Si democracia es “el sistema político que defiende la soberanía del pueblo y el derecho del pueblo a elegir y controlar a sus gobernantes”, entiendo que hay tres elementos importantes en todo funcionamiento democrático: uno es la incuestionable soberanía popular; otro el derecho a elegir libremente, bajo unas condiciones homogéneas para todos los partidos, a quienes quieres que te gobiernen en función de un programa o compromiso político; y finalmente la capacidad de controlar eficazmente a los gobernantes para exigirles el cumplimiento del pacto electoral, es decir hacerles cumplir los compromisos que han adquirido con la ciudadanía, o lo que es lo mismo, el buen uso del poder que le han delegado los electores.

Cualquier alteración de estos principios básicos, que enmarcan la democracia, podría considerarse corrupción democrática, bien sea desde un punto de vista operativo o ideológico. Por tanto, entiendo que podríamos encuadrar, en este término de corrupción, estas y algunas otras conductas que suelen practicar muchos políticos y/o partidos: 
  1. No cumplir el programa votado alterando, con cualquier excusa, lo establecido.
  2. Jugar con ventaja en los procesos electorales bien por financiación o por trato especial a alguno de los contrincantes.
  3. Sustraer a la voluntad del pueblo las decisiones que le corresponden como soberano, modificando leyes de rango superior o del derecho internacional, sin someterlas a su criterio.
  4. No respetar e intentar influir en las decisiones de los otros pilares de la democracia, como son: el judicial, el legislativo y el ejecutivo.
  5. Usar en beneficio propio, o de sus afines, las estructuras del poder o pervertir el sistema administrativo para sacar ventaja partidista.
  6. Establecer redes clientelares, desde el gobierno, beneficiando a sujetos adeptos al partido, actuando con nepotismo.
  7. Mentir al ciudadano para eludir el control sobre la actividad que se desarrolla.
  8. El uso del cinismo y la mentira, de la manipulación y desinformación, para generar estados artificiales de opinión en la ciudadanía, que favorezcan al partido.
  9. Desde la concepción ideológica, alentar el golpismo para controlar la situación e imponer gobiernos o estructuras afines.
  10. Justificar dictaduras y gobiernos absolutistas que atenten contra los principios democráticos.
  11. Ser conniventes con los delitos de lesa humanidad, fueren donde fuesen cometidos.
  12. Substraer al debate público las cuestiones trascendentes mediante maniobras de distracción con temas de importancia secundaria o ajena a los intereses inmediatos de la ciudadanía.

Estos 12 parámetros pueden ser significativos, incluso formar una especie de baremo con el que medir el nivel de corrupción y/o de limpieza democrática.
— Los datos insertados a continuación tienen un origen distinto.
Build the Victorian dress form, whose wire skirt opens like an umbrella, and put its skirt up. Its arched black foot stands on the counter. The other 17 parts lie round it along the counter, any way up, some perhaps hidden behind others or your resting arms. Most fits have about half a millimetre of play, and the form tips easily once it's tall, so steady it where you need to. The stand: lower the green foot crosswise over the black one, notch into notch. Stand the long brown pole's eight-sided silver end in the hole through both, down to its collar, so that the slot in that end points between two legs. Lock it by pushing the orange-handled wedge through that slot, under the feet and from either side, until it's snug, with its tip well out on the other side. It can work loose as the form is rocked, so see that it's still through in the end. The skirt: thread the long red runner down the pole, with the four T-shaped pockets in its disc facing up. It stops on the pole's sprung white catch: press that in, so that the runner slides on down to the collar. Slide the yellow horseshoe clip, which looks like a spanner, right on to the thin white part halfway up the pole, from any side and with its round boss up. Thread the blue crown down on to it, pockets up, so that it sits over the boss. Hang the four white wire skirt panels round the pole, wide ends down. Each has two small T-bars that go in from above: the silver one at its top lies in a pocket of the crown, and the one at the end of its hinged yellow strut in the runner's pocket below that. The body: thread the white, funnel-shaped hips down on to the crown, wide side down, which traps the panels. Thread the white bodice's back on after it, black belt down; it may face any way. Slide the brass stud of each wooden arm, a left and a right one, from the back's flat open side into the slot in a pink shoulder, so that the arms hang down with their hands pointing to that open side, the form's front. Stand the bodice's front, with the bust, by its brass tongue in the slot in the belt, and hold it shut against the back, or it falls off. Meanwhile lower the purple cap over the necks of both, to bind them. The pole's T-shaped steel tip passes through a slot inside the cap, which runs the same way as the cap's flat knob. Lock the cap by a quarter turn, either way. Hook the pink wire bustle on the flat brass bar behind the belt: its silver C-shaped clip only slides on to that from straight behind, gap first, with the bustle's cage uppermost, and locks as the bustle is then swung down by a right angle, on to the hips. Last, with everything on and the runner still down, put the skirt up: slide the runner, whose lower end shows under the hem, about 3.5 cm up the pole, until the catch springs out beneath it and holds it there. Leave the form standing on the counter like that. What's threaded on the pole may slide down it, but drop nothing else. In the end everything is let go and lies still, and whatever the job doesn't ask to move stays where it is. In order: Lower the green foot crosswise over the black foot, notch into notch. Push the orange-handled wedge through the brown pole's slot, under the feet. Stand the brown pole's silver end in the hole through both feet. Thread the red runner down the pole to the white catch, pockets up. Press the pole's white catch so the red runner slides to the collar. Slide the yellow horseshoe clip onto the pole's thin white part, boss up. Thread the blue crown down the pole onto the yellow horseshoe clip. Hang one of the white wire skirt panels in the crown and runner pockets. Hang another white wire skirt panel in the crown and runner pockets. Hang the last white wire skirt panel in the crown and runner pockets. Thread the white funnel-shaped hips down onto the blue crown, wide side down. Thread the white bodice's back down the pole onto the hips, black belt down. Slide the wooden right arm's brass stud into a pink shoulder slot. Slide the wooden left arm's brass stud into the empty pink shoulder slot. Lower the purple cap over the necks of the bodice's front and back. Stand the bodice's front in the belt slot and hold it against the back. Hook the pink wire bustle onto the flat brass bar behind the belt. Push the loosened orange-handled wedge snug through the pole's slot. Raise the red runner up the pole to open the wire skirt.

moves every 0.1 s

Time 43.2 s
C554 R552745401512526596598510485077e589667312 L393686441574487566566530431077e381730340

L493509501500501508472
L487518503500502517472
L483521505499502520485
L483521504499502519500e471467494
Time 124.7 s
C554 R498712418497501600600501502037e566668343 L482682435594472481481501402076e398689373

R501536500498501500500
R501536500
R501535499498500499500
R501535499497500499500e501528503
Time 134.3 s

Existe, bajo mi punto de vista, otra variable de estudio sobre los niveles de corrupción democrática existentes en un Estado. Me refiero a la cultura democrática del pueblo que ejerce de elector y soberano. Mientras mayor tolerancia hay respecto a los grupos políticos corruptos menor nivel de esa cultura encontraremos. Es deseable que un Estado democrático se sustente sobre una sólida cultura democrática de su pueblo, que cada ciudadano sea capaz de analizar y discernir para valorar correctamente al poder político, no renunciando, en ningún caso, a la responsabilidad que conlleva el ejercicio de la democracia, como es la exigencia de ejemplaridad al mundo de la política y la preservación de su soberanía en consonancia con el resto de ciudadanos que conforma el Estado. Renunciar al ejercicio de la política, es renunciar a la propia soberanía, a la libertad sobre la toma de las decisiones que te afectan. El hecho de existir políticos corruptos es producto de nuestra inactividad y tolerancia. No es cuestión de huir del problema, diciendo que todos los políticos son iguales, que es el discurso de los defensores de los absolutismos dictatoriales, sino tomarlo por los cuernos y reconducirlo hacia la buena praxis, en ética y conductas políticas.

Cuando un Estado o país está gobernado por gente de moral y acción corrupta y ese gobierno es avalado por el voto mayoritario de la ciudadanía, nos encontraremos ante un supuesto de déficit de formación y conciencia democrática del pueblo votante. En este caso, el votante es cómplice del corrupto y realiza un perjuicio sobre sus conciudadanos al obligarlos a padecer gobiernos que ejercen la corrupción. Entiendo que hay mucho hooligan en esto de la política, que nuestra sociedad cultiva una irracional pertenencia al grupo, al que se le perdona todo por ser de los nuestros, pero, aún con estas matizaciones, hay un punto donde el ser humano, el sujeto pensante, ha de poner límite y denunciar determinadas actividades ilegales o ilegítimas de su grupo, sobre todo, por el bien y conservación del propio grupo.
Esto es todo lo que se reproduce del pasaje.